B.O.E. Nº 86 de 09/04/2010

05664

Orden TIN/866/2010, de 5 de abril, por la que se regulan los criterios que, en su función de colaboración con la Seguridad Social, deben seguir las mutuas de accidentes de trabajo y enfermedades profesionales de la Seguridad Social y sus entidades y centros mancomunados, en la gestión de los servicios de tesorería contratados con entidades financieras.

La Ley General de la Seguridad Social, texto refundido aprobado por el Real Decreto Legislativo 1/1994, de 20 de junio, configura a las mutuas de accidentes de trabajo y enfermedades profesionales de la Seguridad Social como entidades colaboradoras en la gestión de ésta, bajo la dirección y tutela del Ministerio de Trabajo e Inmigración.

El Reglamento sobre colaboración de las mutuas de accidentes de trabajo y enfermedades profesionales de la Seguridad Social, aprobado por el Real Decreto 1993/1995, de 7 de diciembre, somete a las mutuas de accidentes de trabajo y enfermedades profesionales de la Seguridad Social, así como a las entidades y centros mancomunados que constituyan, a la dirección y tutela del Ministerio de Trabajo e Inmigración. De igual modo, dicho reglamento declara que las entidades y centros mancomunados, dadas las funciones que pueden asumir, tienen la naturaleza de mutuas, estando sujetas a la normativa reguladora de éstas.

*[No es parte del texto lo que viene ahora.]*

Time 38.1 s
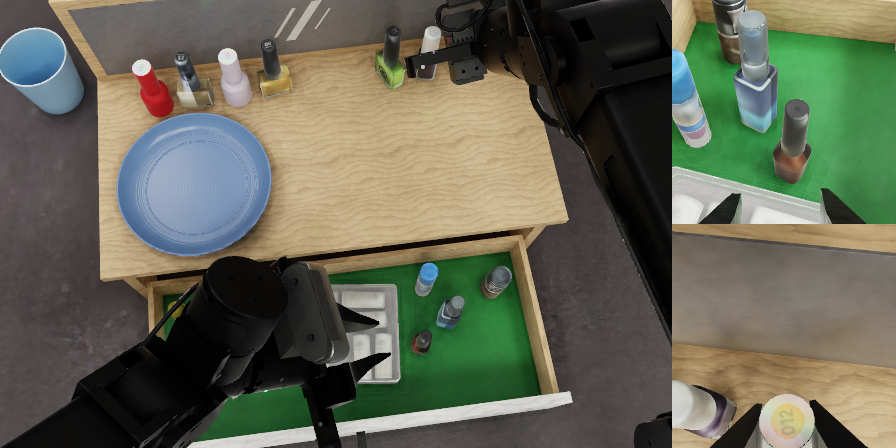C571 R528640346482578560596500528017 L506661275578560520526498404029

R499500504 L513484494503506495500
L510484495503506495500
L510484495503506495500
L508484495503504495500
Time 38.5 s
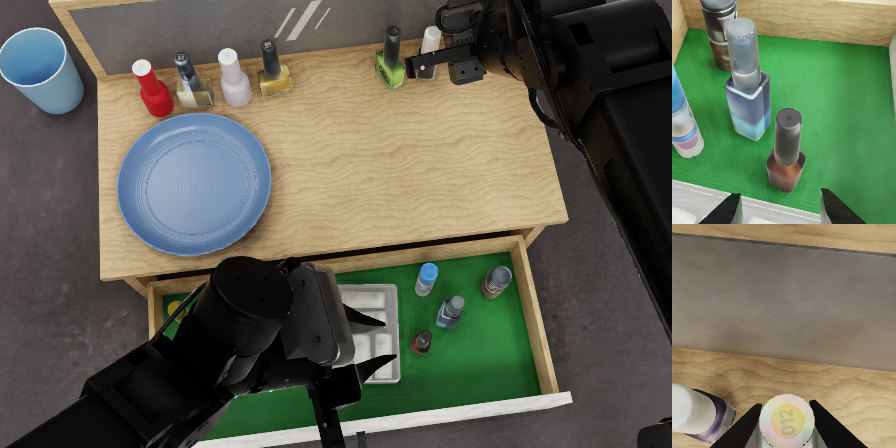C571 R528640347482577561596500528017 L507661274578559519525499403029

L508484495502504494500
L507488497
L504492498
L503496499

Por otro lado, la Ley 30/2007, de 30 de octubre, de Contratos del Sector Público, en su artículo 3.1.g) y 3.3.b) establece la integración en el sector público, a efectos del ámbito de su aplicación, a las mutuas de accidentes de trabajo y enfermedades profesionales de la Seguridad Social en su condición de poder adjudicador, siguiendo la línea marcada por el artículo 2.1.d) de la Ley 47/2003, de 26 de noviembre, General Presupuestaria.

En tal sentido, la Dirección General de Ordenación de la Seguridad Social, en su escrito de 14 de marzo de 2008, se dirigió a las mutuas de accidentes de trabajo y enfermedades profesionales de la Seguridad Social con el objeto de que, con carácter general, adoptasen las medidas oportunas para dar cumplimiento a lo dispuesto en la Ley 30/2007, de 30 de octubre.

El artículo 20.1 de la Ley 30/2007, de 30 de octubre, establece que tendrán la consideración de contratos privados los celebrados por los entes, organismos y entidades del sector público que no reúnan la condición de administraciones públicas. Por otra parte, el artículo 13.1 de la misma ley prevé que son contratos sujetos a una regulación armonizada, los contratos de servicios comprendidos en las categorías 1 a 16 del anexo II, cuyo valor estimado sea igual o superior a las cuantías indicadas en el artículo 16.1.b), siempre que la entidad contratante tenga el carácter de poder adjudicador. Los contratos bancarios están incluidos en la categoría 6 del referido anexo II, por lo que es aplicable dicha previsión.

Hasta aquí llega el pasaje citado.